In fact, many funds have been increasing their positions against the trend to bottom fish. From the ETF perspective, broad-based ETFs heavily held by the “national team” have seen renewed capital inflows. Over the past week, the Southern CSI 500 ETF and Huatai Bairui CSI 300 ETF received net inflows of 4.45 billion yuan and 4.33 billion yuan, respectively, ending eight weeks of net outflows. The China Asset Management CSI 50 ETF also saw a net inflow of 3.056 billion yuan, ending ten weeks of net outflows. Additionally, the Fuquan SSE Composite ETF, Huaxia SSE STAR Market 50 ETF, and Southern CSI 1000 ETF each received over 1 billion yuan in net inflows, indicating active capital deployment.

Since March, active equity funds have raised a total of 28.532 billion yuan, continuing to bring incremental funds into the A-share market.

Regarding when the market might resume an offensive stance, Great Wall Fund stated that three key factors should be observed: first, the easing of geopolitical tensions; second, a decline in oil price volatility; and third, the emergence of sustainable industry catalysts and improved risk appetite. In the long term, China’s supply chain remains stable, with ample crude oil reserves, and high oil prices are relatively limited in their impact on the domestic economy, providing stronger risk resistance. After short-term emotional declines, market risks will gradually be released, and long-term funds are expected to gradually deploy, so excessive pessimism is unwarranted.

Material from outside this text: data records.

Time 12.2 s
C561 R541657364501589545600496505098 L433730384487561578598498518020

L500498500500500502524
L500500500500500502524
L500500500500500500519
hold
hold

Invesco Great Wall International Investment Fund Manager Zhou Hanying pointed out that the current market mainly expects the short-term end of the war (less than one month). If the conflict escalates further, it could trigger risks of stagflation and recession globally. Portfolio adjustments can include repositioning, allocating high-cash-flow assets, and high-ROE (return on equity) assets, combined with “HALO” (heavy assets, low淘汰率) assets to cope with market volatility.

Fuguo Fund Manager Zhang Shengxian analyzed that the current macro environment domestically and internationally is conducive to price increases. As energy prices push inflation, the PPI (producer price index) in China may turn positive sooner than expected. Historically, during periods of rising PPI, sectors such as chemicals, steel, building materials, transportation, oil and petrochemicals, and non-ferrous metals tend to outperform, often benefiting first. As cyclically valued sectors recover, market style may shift from a focus on AI to a “AI + price increases” and “technology + cyclicals” dual-driven mode.